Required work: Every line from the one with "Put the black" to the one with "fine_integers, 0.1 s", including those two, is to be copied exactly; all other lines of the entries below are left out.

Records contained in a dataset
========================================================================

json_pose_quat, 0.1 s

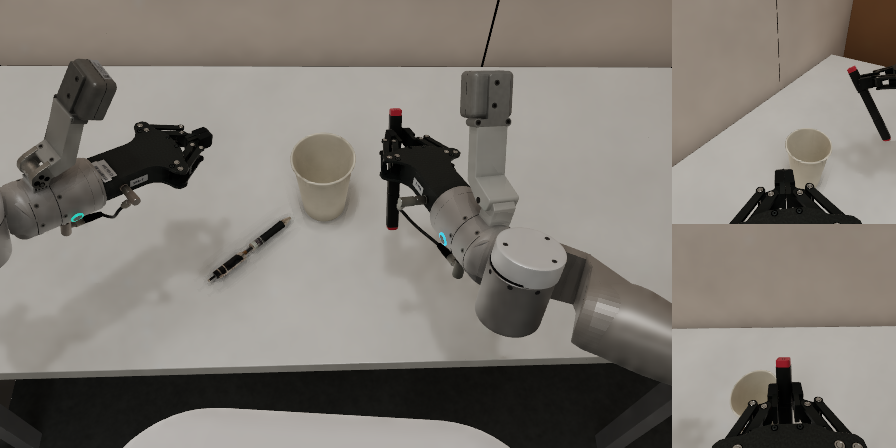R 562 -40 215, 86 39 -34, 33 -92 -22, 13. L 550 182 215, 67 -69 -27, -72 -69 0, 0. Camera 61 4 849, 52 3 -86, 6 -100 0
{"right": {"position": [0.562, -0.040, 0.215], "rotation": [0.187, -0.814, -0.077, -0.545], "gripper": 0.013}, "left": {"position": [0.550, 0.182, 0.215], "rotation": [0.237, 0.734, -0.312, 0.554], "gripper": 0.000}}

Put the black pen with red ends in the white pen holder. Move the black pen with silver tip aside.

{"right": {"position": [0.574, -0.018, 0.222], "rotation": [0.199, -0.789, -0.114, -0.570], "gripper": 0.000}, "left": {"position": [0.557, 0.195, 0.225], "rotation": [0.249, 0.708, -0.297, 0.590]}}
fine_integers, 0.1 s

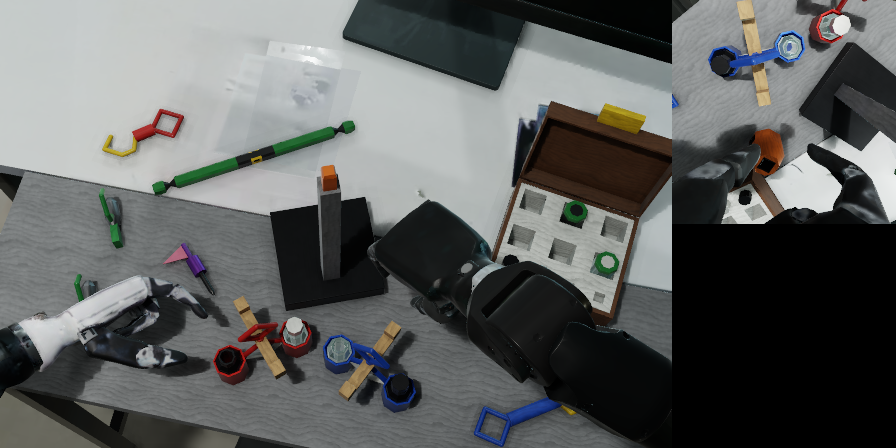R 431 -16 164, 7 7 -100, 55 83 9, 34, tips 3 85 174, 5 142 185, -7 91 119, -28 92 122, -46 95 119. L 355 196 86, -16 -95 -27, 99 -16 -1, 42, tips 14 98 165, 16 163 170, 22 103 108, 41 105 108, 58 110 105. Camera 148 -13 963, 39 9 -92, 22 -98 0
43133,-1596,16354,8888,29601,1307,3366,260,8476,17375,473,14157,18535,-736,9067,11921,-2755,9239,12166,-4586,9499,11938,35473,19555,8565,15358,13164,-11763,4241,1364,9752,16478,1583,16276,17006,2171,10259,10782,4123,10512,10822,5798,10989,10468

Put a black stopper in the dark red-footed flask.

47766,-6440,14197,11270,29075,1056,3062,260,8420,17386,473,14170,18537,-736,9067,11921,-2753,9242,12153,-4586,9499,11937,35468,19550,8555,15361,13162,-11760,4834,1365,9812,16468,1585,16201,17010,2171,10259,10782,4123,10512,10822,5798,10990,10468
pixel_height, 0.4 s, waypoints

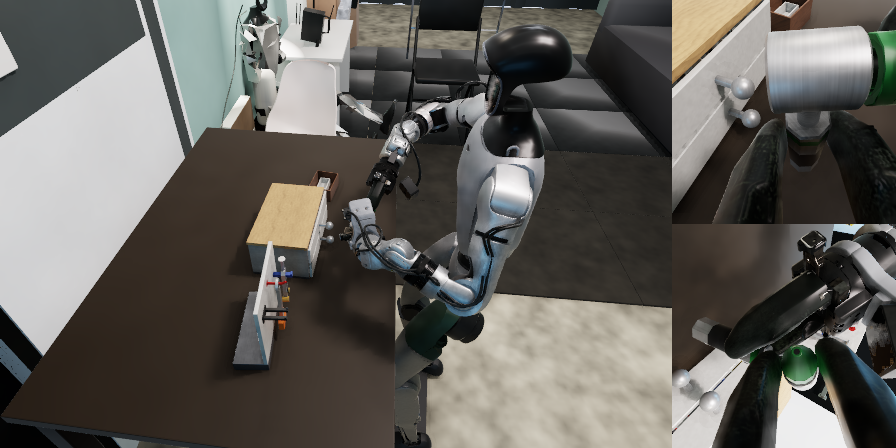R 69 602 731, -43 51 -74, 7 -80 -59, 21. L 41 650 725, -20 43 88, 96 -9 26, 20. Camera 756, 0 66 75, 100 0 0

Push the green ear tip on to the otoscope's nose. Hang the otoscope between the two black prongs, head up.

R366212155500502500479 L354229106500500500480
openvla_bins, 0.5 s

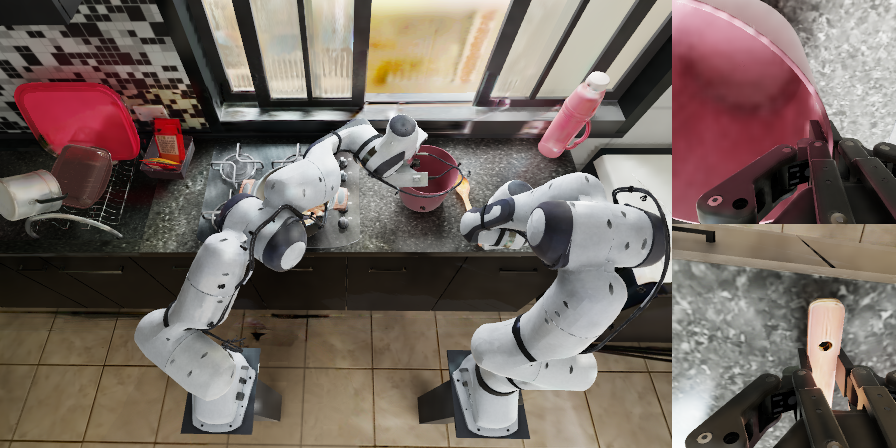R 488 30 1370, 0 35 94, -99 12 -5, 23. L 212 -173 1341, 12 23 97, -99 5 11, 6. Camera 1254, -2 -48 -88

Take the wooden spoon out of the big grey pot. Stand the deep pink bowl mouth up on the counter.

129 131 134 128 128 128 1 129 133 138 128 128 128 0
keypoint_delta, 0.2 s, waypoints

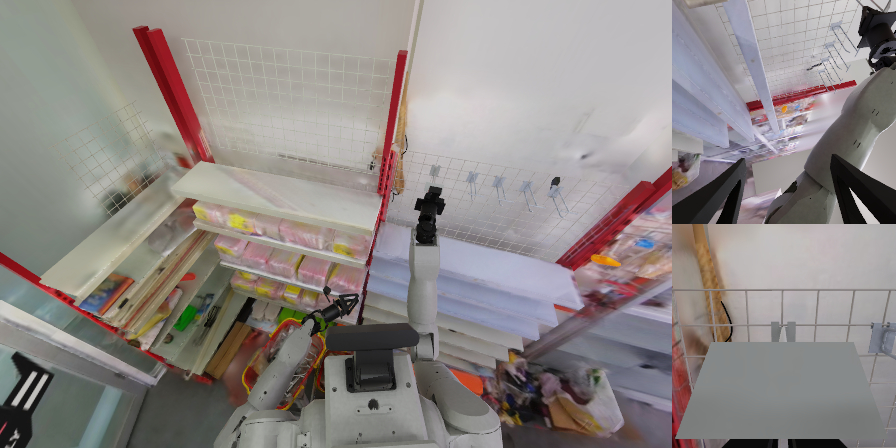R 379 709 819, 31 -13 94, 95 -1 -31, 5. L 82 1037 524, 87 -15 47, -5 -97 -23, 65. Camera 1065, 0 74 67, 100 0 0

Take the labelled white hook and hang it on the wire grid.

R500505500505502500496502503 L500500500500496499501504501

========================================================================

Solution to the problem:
Put the black pen with red ends in the white pen holder. Move the black pen with silver tip aside.

{"right": {"position": [0.574, -0.018, 0.222], "rotation": [0.199, -0.789, -0.114, -0.570], "gripper": 0.000}, "left": {"position": [0.557, 0.195, 0.225], "rotation": [0.249, 0.708, -0.297, 0.590]}}
fine_integers, 0.1 s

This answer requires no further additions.